Esto sería una constante en varias obras de García Márquez. Vargas Llosa (1971) señala los Macondos –en plural, porque no son exactamente el mismo pueblo– de La hojarasca y «Los funerales de la mamá grande», a los que yo le añado La Sierpe: «La sociedad de hoy es la de ayer y será la de mañana, aunque cambien las personas. Todo se hereda y se lega, la continuidad familiar [y del clan, agrego yo] del vértice asegura la quieta armonía». El peruano continúa diciendo de la matrona, en relación ahora con la fuente primera de estático balance, que «su figura se confunde, desde la perspectiva popular, con la del mismo Dios» (Vargas Llosa, 1971, p. 472). La matriarca de La Sierpe no solo es sustento semidivino para el pueblo, lo es por oficio: tiene el hábito de viajar por toda la región para sanar y resolver afanes económicos a sus protegidos.

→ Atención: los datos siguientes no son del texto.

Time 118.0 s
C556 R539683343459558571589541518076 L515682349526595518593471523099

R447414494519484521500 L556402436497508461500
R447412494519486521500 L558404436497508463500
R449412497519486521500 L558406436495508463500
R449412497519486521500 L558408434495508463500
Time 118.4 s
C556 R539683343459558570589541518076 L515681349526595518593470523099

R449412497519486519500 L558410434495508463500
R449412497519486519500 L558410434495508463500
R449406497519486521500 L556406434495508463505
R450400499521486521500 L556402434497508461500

Esta evidente actitud señorial, premoderna, se constata por igual en –ahora una figura masculina– el generalísimo de El otoño del patriarca. La Marquesita corresponde a la sumisión o adhesión de sus feligreses con el favor de su protección. Aquí la cerrazón de este mundo se presenta en dos direcciones: una con respecto a abrazar a La Marquesita como una figura divina (dimensión espiritual); otra en relación con la devoción al señorío que encarna la gran mamá (dimensión política).
Las seis castas, ante la ausencia de La Marquesita, son los nuevos hilos cohesionadores. No tan potentes como la fuente original, pero funcionalmente eficaces. Si bien la posesión de los poderes sobrenaturales ahora se reparte en varias manos, eso no repercute en una sociedad menos cerrada. No es necesario que todos los pobladores sean portadores de dichos poderes. No es un mundo habitado por solo (semi)dioses. La Sierpe continúa cerrada en tanto que todos los habitantes de la base de la pirámide se benefician de los poderes por igual. La hechicería para bien y para mal sigue operando. Es una práctica de socialización vigente pero solo válida –sin asombro ni extrañeza– para los serpeños.
Recuérdese al hombre que consultó un médico –de tradición occidental y científica, se entiende– porque le habían metido un mico en el estómago (García Márquez, 1985, p. 5). El enfermo, del inicio de la serie, reaparece justo al final de la segunda crónica17, lo más probable, para morir de la «tremenda peritonitis» de la que fue víctima por «fórmulas fulminantes» de hechicería (p. 14). Aun cuando no se afirme con contundencia que el hombre haya muerto, se puede aceptar que ese fue su destino final. De ser así, se tiene que la ciencia médica occidental del doctor consultado al inicio fue ineficaz para las artes maléficas de La Sierpe. En otras palabras, aceptar ese desenlace, como hipótesis, tiene la sugestiva consecuencia de comprobar, por otros medios, que el mundo legendario es inmune a los conocimientos del exterior. Luego, ese blindaje es signo de su otra manera de ser cerrado. Sus saberes autóctonos no solo son posibles dentro de la cosmovisión idólatra, sino que son ciertos al ponérselos a prueba con la ciencia del afuera. Sus víctimas siguen irreparablemente atrapadas al poder de esa magia. La leyenda se cierra sobre ellos como la misma certeza del maleficio.